DIPX: Enum Literals / Implicit Selector Expression

Walter Bright newshound2 at digitalmars.com
Fri Jul 1 21:23:07 UTC 2022


On 7/1/2022 12:37 PM, Steven Schveighoffer wrote:
> There's 2 questions to answer here:
> 
> 1) is it possible and feasible?

I don't know.

> 2) do we want to add to the complexity of the language?
> 
> Obviously if 1 is false, it's a non-starter. And it looks like you have 
> indirectly answered that it is possible.
> 
> So on to 2:
> 
> IMO, I think the language benefits greatly from little syntax tricks like this. 
> `foreach` is a great improvement over `for`. omitting parentheses can cause 
> problems, but in general makes things far more pleasant to write/read.
> 
> I also have experience using a language (Swift) which has this feature, and it's 
> really really nice, especially when dealing with verbose enums.

I find this puzzling, because in all my years I have *never* wanted non-scoped 
enums. C has them, I am not unfamiliar with them. I've also *never* heard this 
desire in 20 years of D.


> When using D enums after using Swift, I get the same feeling I do when I use C# 
> or C++ after experiencing D metaprogramming. It feels like the D compiler knows 
> all the information to make this simple, it just is asking me to jump through a 
> few more hoops than it should.
> 
> I am genuinely curious why this will add too much to the complexity of overloading.
> 
> The current rules are:
> 
> 1. no match
> 2. match with implicit conversions
> 3. match with qualifier conversion (if the argument type is 
> qualifier-convertible to the parameter type)
> 4. exact match
> 
> That shouldn't change.
> 
> The next part says:
> 
>     Each argument (including any this reference) is compared against the 
> function's corresponding parameter to determine the match level for that 
> argument. The match level for a function is the worst match level of each of its 
> arguments.
> 
> OK, so a #value expression would be an "exact match" of any enum type that 
> contains all the value literals in that expression, and a a "no match" for any 
> other situation. The rest of the rules would apply as-is, including partial 
> ordering, etc.
> 
> Since enums are not related, they should be completely distinct in terms of 
> partial ordering.
> 
> Am I misunderstanding something?

For one thing, you'll have to add all the members of all the enums to the symbol 
lookup. What if they collide? Now you have an argument that may be a member of 
an arbitrary collection of different enums - which one do you pick for matching 
porpoises? If you say "try them all for a best match", now you've got a 
combinatorial explosion if there are several such parameters.

C solves this by not having overloading. But it still has a massive name 
collision problem, which is why C programmers routinely use the enum identifier 
as prefix for the member names - essentially a homemade way of scoping them.

C++ solved the problem by adding scoped enums.

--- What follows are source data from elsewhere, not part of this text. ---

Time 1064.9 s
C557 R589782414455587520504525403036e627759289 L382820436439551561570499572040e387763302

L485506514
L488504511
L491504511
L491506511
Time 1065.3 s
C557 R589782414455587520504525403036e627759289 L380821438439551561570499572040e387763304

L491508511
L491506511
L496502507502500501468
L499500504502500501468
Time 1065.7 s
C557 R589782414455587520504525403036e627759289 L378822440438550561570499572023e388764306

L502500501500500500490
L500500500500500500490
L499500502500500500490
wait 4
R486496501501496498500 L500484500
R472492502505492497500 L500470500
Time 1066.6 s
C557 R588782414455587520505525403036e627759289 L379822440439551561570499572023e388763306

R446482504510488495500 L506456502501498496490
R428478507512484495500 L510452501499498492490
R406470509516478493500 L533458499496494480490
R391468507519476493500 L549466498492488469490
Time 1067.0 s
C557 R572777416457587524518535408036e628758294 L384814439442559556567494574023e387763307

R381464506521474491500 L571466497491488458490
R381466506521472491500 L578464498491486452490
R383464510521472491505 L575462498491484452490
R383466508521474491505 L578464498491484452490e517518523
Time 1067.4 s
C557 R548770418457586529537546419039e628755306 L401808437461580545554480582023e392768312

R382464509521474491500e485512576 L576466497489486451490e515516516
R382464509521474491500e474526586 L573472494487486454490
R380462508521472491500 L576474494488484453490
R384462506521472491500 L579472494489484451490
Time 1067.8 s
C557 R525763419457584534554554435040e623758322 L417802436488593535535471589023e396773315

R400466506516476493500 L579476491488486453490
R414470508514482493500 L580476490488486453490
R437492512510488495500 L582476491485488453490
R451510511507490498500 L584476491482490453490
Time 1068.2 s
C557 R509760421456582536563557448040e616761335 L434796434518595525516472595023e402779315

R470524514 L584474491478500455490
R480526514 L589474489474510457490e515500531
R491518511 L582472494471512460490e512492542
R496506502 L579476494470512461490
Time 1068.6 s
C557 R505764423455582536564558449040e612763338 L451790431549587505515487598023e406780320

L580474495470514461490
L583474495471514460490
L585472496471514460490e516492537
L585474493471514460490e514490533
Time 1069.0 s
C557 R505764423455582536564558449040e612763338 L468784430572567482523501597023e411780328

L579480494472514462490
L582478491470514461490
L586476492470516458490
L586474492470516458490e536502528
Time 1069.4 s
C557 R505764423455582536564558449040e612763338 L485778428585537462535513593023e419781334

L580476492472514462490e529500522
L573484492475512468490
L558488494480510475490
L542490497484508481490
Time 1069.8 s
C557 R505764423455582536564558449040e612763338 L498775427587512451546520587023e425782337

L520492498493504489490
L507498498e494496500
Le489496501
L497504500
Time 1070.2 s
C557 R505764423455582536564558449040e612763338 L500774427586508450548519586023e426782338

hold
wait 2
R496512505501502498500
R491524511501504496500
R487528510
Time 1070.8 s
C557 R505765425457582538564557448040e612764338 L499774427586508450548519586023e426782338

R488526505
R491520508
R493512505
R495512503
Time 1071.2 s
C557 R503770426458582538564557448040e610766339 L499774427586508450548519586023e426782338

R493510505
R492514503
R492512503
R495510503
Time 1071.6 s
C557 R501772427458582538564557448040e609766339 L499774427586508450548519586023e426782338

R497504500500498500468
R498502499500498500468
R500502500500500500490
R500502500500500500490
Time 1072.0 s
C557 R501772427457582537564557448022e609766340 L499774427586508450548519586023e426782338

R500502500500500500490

>> BTW, if you really want a specific case to work:
>>
>>      enum A { a, b, c }
>>      alias a = A.a;
>>      alias b = A.b;
>>      alias c = A.c;
>>
>> This could probably be automated with metaprogramming.
> 
> This doesn't scale well.
> 
> ```d
> enum A { a, b, c }
> alias a = A.a;
> alias b = A.b;
> alias c = A.c;
> 
> void bar(A a) {}
> 
> void foo()
> {
>     int a = 5;
>     bar(a); // error;
> }

Doesn't your proposal have the same error?


> --- mod2.d:
> import mod1;
> int a = 5;
> void foo()
> {
>     bar(.a); // error;
> }
> ```
> 
> And I also have used `with` statements, which *mostly* works, but I've come 
> across some head-scratching problems when naming conflicts occur.

Naming conflicts are worse with the proposed rules.